OKI->SetTimeout(1000);
This is where the problem is. I found that if i paused the program in debug mode at specific times then no packets would be lost. This proves that the problem is on the host side and not the FPGA unless it was a power issue, which i have already disprooved.
In the end i found that the OpalKellyInterface does not play nice with the .NET Sleep() function, and when i removed all instances of it, the program works fine and no data is lost.
Very Strange.
Tom
Tom,
I don’t quite follow. What was the timeout set to previously? How long does it typically take for your design to produce enough data for a full block?
The timeout was previously set to 1000ms, and the sleep was set to 1ms But it takes approximately 1 second to produce enough data for full block/single packet. This is a very slow process that is designed to mimic neuronal cell firing.
I still don’t know why, but your software interface doesn’t like the Sleep(1) i placed in my code. I am currently putting it on an extended test overnight, so i will see if it has broken when i get back in the morning.

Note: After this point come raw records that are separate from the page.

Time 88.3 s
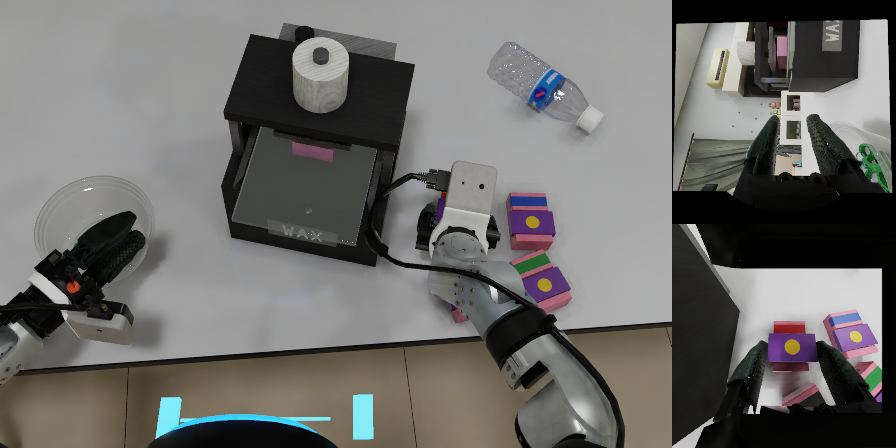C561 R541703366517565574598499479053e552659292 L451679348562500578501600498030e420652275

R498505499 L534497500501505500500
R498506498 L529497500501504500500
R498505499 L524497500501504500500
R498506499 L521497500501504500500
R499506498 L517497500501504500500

Thanks for your swift responses throughout this debug process, it has been much appreciated.
Tom
Just a follow up post to say that i have not had any more problems since i made the pre-mentioned changes.
Tom
Tom–
I have no idea why the Sleep() would have any effect. All API methods are blocking, so there should be nothing going on before or after the call.
I know we use Sleep() within the API and have used Sleep() in other applications that use the API. Though, not with C#.